Contextualized Sparse Representations for Real-Time Open-Domain Question Answering
This repository provides author's implementation of Contextualized Sparse Representation for Real-Time Open-Domain Question Answering. You can train and evaluate DenSPI+Sparc described in our paper and make your own Sparc vector.
Please install the Conda environment as follows:
$ conda env create -f environment.yml
$ conda activate sparc
Note that this repository is mostly based on DenSPI and DrQA.

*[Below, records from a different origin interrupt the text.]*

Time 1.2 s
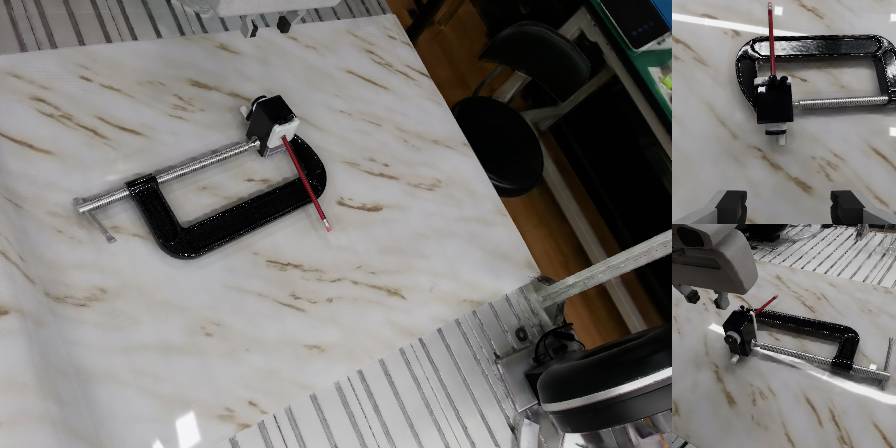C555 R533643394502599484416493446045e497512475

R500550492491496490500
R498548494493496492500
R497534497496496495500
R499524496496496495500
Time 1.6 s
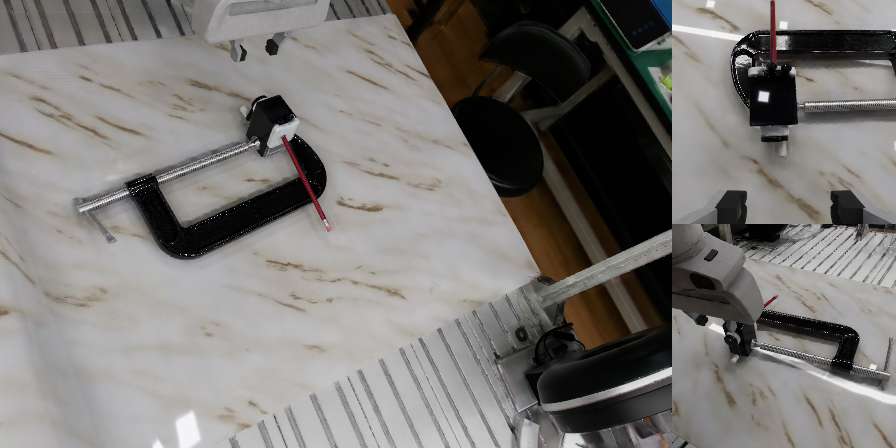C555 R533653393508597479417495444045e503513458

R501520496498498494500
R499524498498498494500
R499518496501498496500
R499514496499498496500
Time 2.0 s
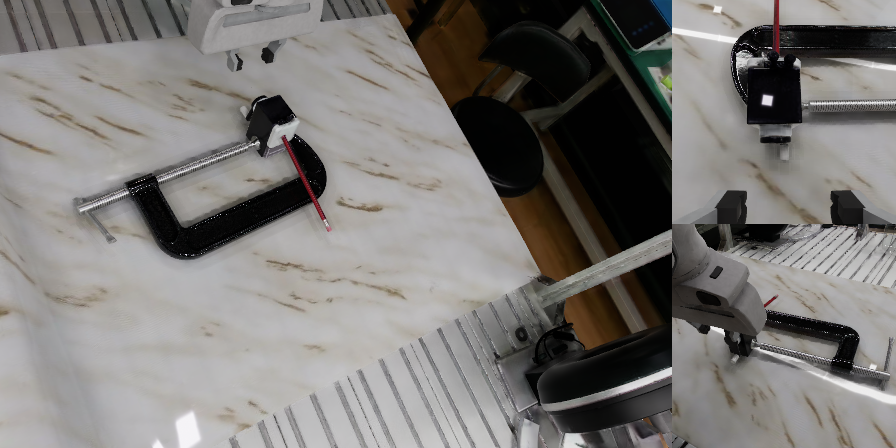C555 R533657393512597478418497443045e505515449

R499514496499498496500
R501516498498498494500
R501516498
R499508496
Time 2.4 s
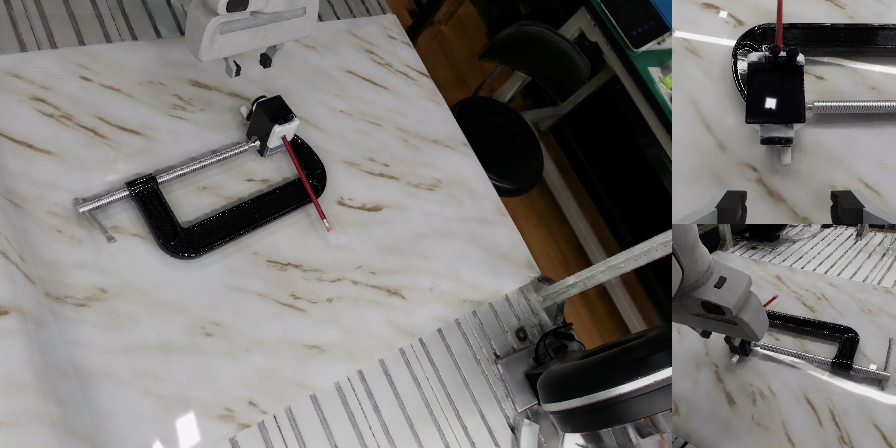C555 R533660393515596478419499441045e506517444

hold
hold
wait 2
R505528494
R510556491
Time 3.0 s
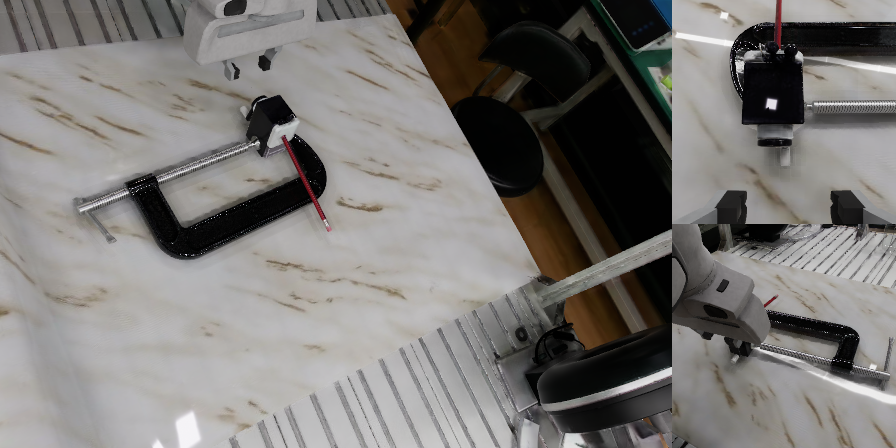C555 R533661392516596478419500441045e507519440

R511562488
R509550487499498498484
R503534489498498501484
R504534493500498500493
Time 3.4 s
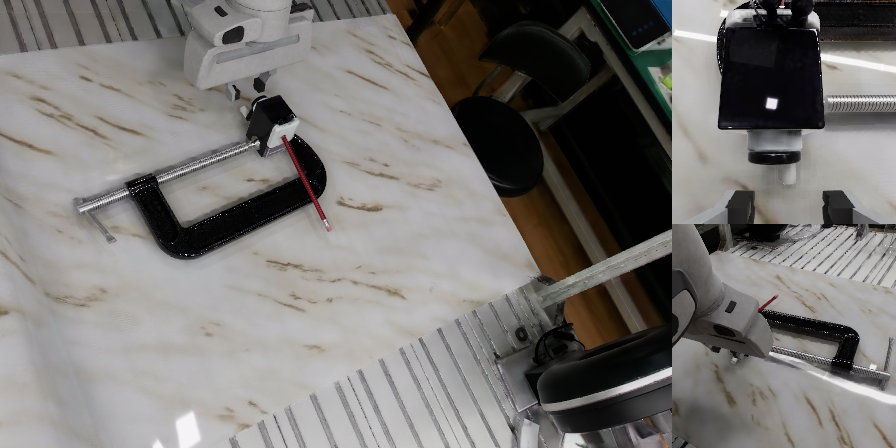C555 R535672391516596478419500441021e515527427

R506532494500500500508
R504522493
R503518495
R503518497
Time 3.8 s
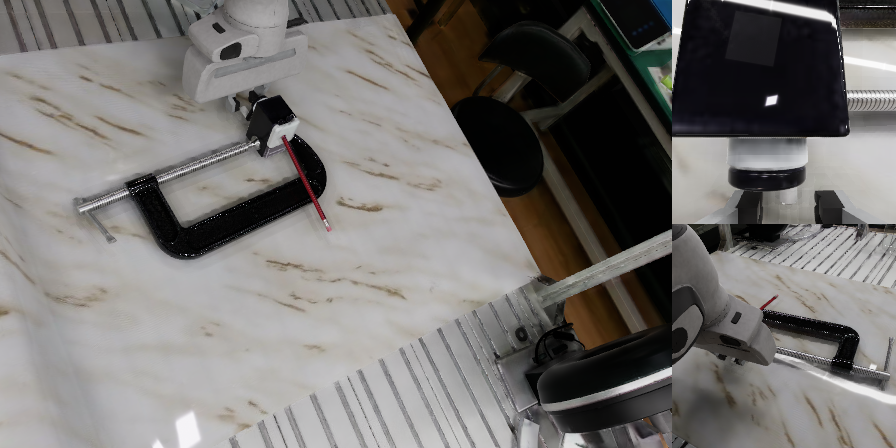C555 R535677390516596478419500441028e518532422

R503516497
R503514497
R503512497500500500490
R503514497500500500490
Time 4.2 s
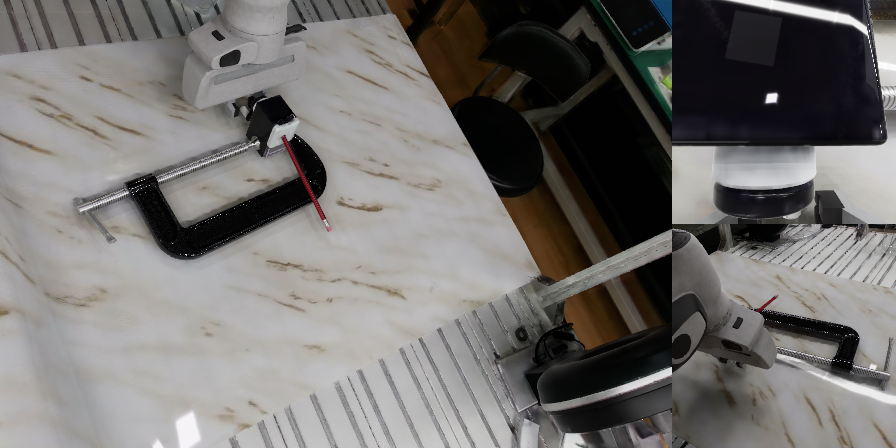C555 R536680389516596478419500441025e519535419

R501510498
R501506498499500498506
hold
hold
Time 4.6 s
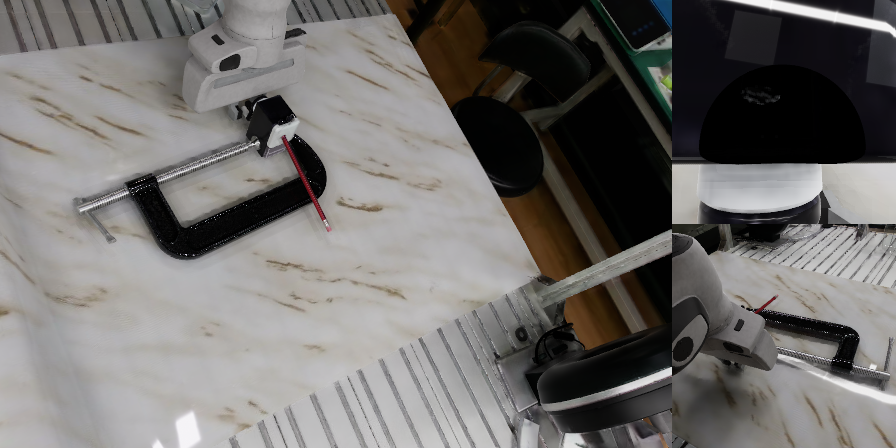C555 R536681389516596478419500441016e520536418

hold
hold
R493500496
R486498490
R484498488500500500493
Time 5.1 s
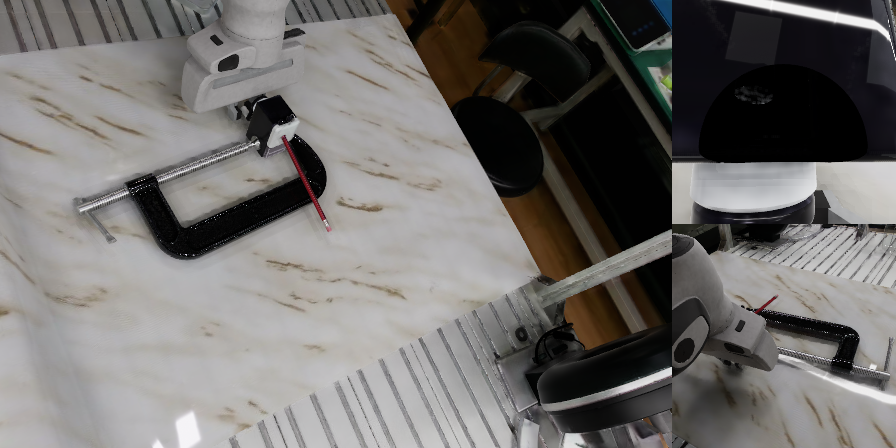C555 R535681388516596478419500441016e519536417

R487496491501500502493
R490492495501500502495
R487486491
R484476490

We use SQuAD v1.1 for training DenSPI+Sparc. Please download them in $DATA_DIR
.
$ mkdir $DATA_DIR
$ wget https://raw.githubusercontent.com/rajpurkar/SQuAD-explorer/master/dataset/train-v1.1.json -O $DATA_DIR/train-v1.1.json
$ wget https://raw.githubusercontent.com/rajpurkar/SQuAD-explorer/master/dataset/dev-v1.1.json -O $DATA_DIR/dev-v1.1.json
DenSPI is based on BERT. Please download pre-trained weights of BERT under $BERT_DIR
.
$ mkdir $BERT_DIR
$ wget https://s3.amazonaws.com/models.huggingface.co/bert/bert-base-uncased-pytorch_model.bin -O $BERT_DIR/pytorch_model_base_uncased.bin
$ wget https://s3.amazonaws.com/models.huggingface.co/bert/bert-base-uncased-config.json -O $BERT_DIR/bert_config_base_uncased.json
$ wget https://s3.amazonaws.com/models.huggingface.co/bert/bert-large-uncased-pytorch_model.bin -O $BERT_DIR/pytorch_model_large_uncased.bin
$ wget https://s3.amazonaws.com/models.huggingface.co/bert/bert-large-uncased-config.json -O $BERT_DIR/bert_config_large_uncased.json
# Vocabulary is the same for BERT-base and BERT-large.

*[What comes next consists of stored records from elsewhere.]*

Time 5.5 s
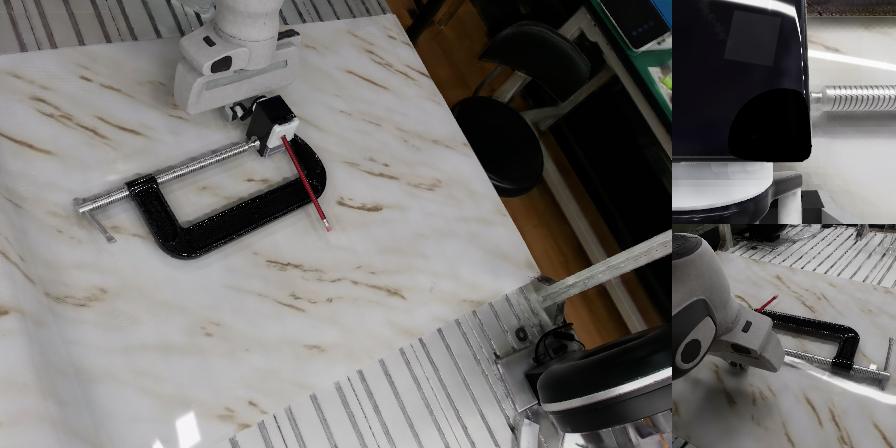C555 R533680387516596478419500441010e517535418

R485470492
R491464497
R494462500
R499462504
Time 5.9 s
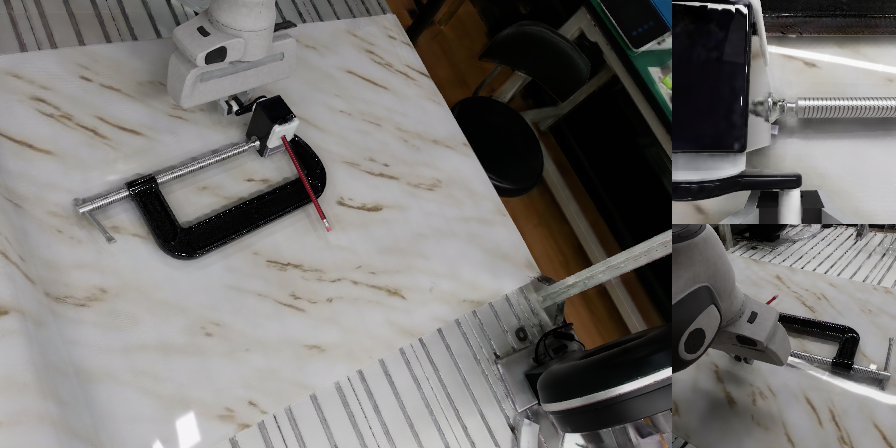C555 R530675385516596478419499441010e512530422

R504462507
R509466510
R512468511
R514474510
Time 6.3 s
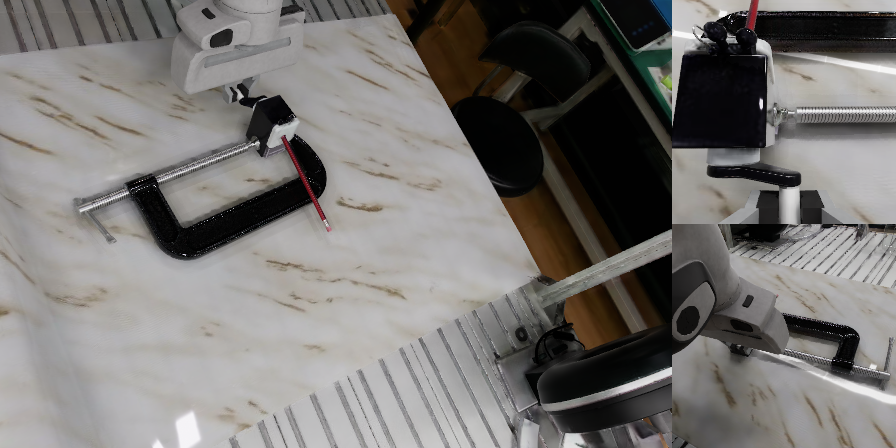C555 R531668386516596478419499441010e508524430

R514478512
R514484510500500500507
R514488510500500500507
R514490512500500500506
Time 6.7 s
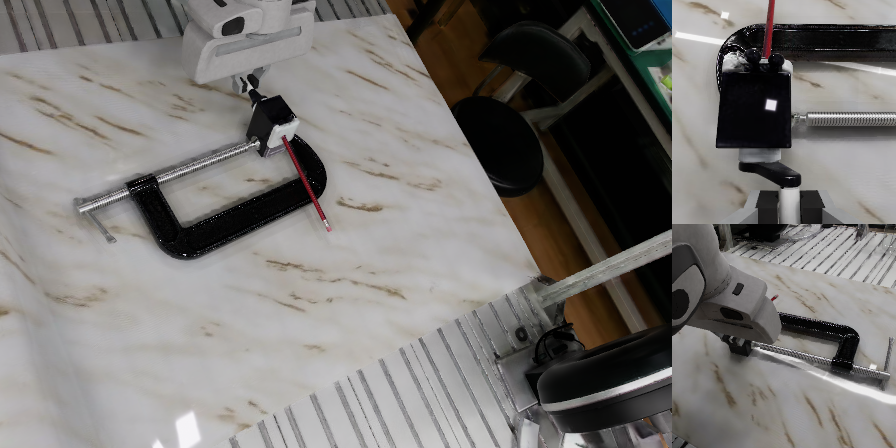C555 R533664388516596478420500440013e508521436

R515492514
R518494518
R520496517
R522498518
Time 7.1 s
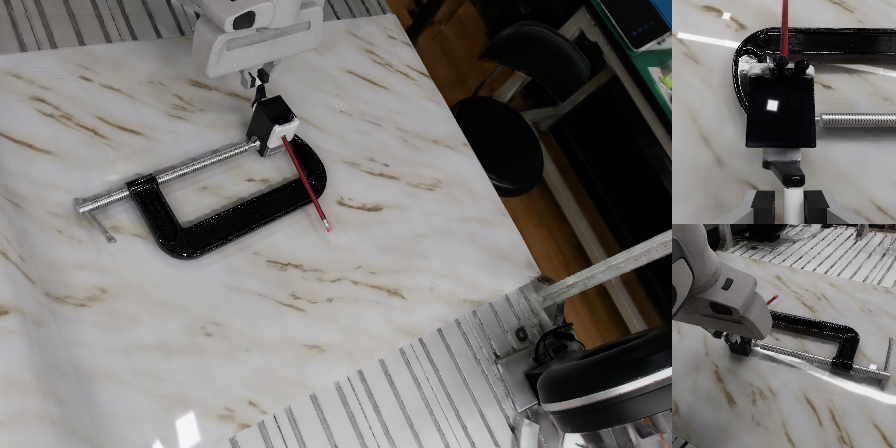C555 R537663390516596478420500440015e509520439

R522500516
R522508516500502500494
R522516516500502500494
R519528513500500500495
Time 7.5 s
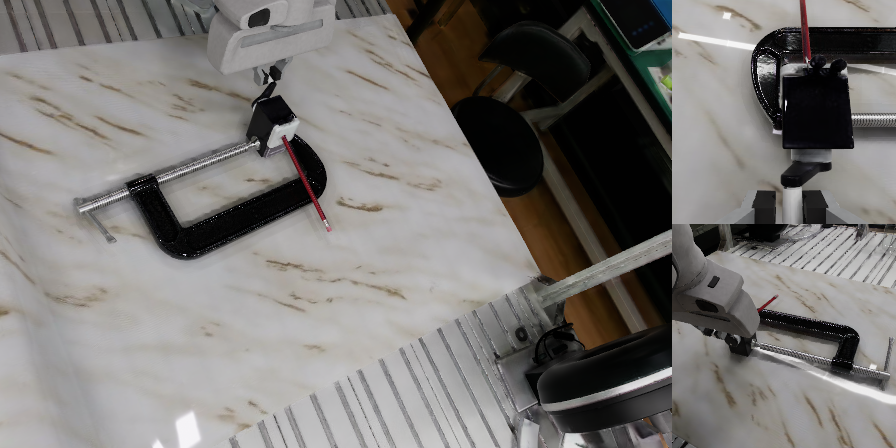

$ wget https://s3.amazonaws.com/models.huggingface.co/bert/bert-base-uncased-vocab.txt -O $BERT_DIR/vocab.txt
To train DenSPI+Sparc on SQuAD, use train.py
. Trained models will be saved in $OUT_DIR1
.
$ mkdir $OUT_DIR1
# Train with BERT-base
$ python train.py --data_dir $DATA_DIR --metadata_dir $BERT_DIR --output_dir $OUT_DIR1 --bert_model_option 'base_uncased' --train_file train-v1.1.json --predict_file dev-v1.1.json --do_train --do_predict --do_eval
# Train with BERT-large (use smaller train_batch_size for 12GB GPUs)

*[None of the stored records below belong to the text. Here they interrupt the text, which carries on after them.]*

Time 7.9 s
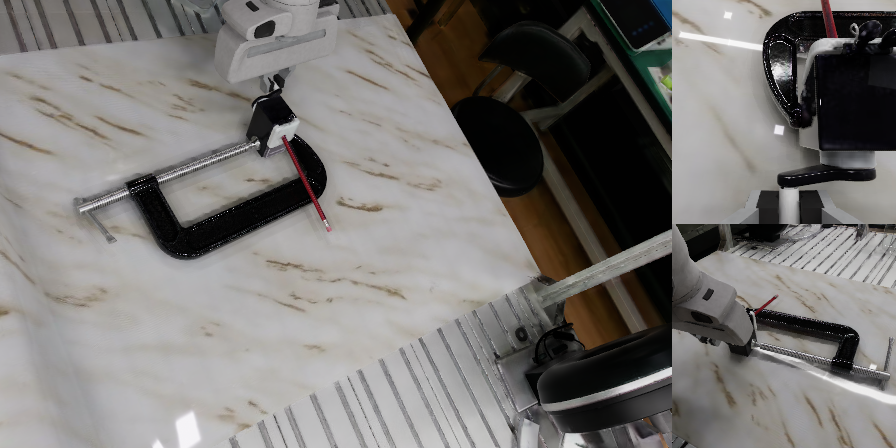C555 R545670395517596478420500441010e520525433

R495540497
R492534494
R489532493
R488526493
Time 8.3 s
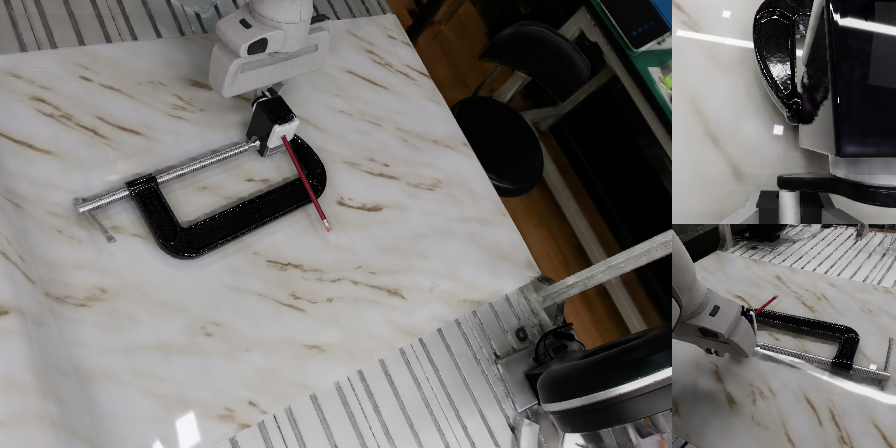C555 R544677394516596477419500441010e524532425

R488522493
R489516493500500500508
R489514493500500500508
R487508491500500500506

$ python train.py --data_dir $DATA_DIR --metadata_dir $BERT_DIR --output_dir $OUT_DIR1 --bert_model_option 'large_uncased' --parallel --train_file train-v1.1.json --predict_file dev-v1.1.json --do_train --do_predict --do_eval --train_batch_size 6
The result will look like (in case of BERT-base):
04/28/2020 06:32:59 - INFO - post - num vecs=45059736, num_words=1783576, nvpw=25.2637
04/28/2020 06:33:01 - INFO - __main__ - [Validation] loss: 8.700, b'{"exact_match": 75.10879848628193, "f1": 83.42143097917004}\n'
To use DenSPI+Sparc in an open-domain setting, you have to additionally train it with negative samples. In case of DenSPI+Sparc with BERT-base (same for BERT-large except --bert_model_option
and --parallel
arguments), commands for training on negative samples are:
$ mkdir $OUT_DIR2
$ python train.py --data_dir $DATA_DIR --metadata_dir $BERT_DIR --output_dir $OUT_DIR --bert_model_option 'base_uncased' --train_file train-v1.1.json --predict_file dev-v1.1.json --do_train_neg --do_predict --do_eval --do_load --load_dir $OUT_DIR1 --load_epoch 3
Finally, train the phrase classifer as:
$ mkdir $OUT_DIR3
# Train only 1 epoch for phrase classifier
$ python train.py --data_dir $DATA_DIR --metadata_dir $BERT_DIR --output_dir $OUT_DIR --bert_model_option 'base_uncased' --train_file train-v1.1.json --predict_file dev-v1.1.json --num_train_epochs 1 --do_train_filter --do_predict --do_eval --do_load --load_dir $OUT_DIR2 --load_epoch 3
We also provide a pretrained DenSPI+Sparc as follows:
- DenSPI+Sparc pre-trained on SQuAD - link
Given the pre-trained DenSPI+Sparc, you can get Sparc embedding with following commands. Example below assumes using our pre-trained weight (denspi_sparc.zip
unzipped in denspi_sparc
folder). If you want to use your own model, please modify MODEL_DIR
accordingly.
For any type of text you want to embed, put them in each line of input_examples.txt
. Then run:
$ export DATA_DIR=.
$ export MODEL_DIR=denspi_sparc
$ python train.py --data_dir $DATA_DIR --metadata_dir $BERT_DIR --output_dir $OUT_DIR --predict_file input_examples.txt --parallel --bert_model_option 'large_uncased' --do_load --load_dir $MODEL_DIR --load_epoch 1 --do_embed --dump_file output.json
The result file $OUT_DIR/output.json
will show Sparc embedding of the input text ([CLS] representation, sorted by scores). For instance:
{
"out": [
{
"text": "They defeated the Arizona Cardinals 49-15 in the NFC Championship Game and advanced to their second Super Bowl appearance since the franchise was founded in 1995.",
"sparc": {
"uni": {
"1995": {
"score": 1.6841894388198853,
"vocab": "2786"
},
"second": {
"score": 1.6321970224380493,
"vocab": "2117"
},
"49": {
"score": 1.6075607538223267,
"vocab": "4749"
},
"arizona": {
"score": 1.1734912395477295,
"vocab": "5334"
},
},
"bi": {
"arizona cardinals": {
"score": 1.3190401792526245,
"vocab": "5334, 9310"
},
"nfc championship": {
"score": 1.1005975008010864,
"vocab": "22309, 2528"
},
"49 -": {
"score": 1.0863999128341675,
"vocab": "4749, 1011"
},
"the arizona": {
"score": 0.9722453951835632,
"vocab": "1996, 5334"
},
}
}
}
]
}
Note that each text is segmented by the BERT tokenizer ("vocab"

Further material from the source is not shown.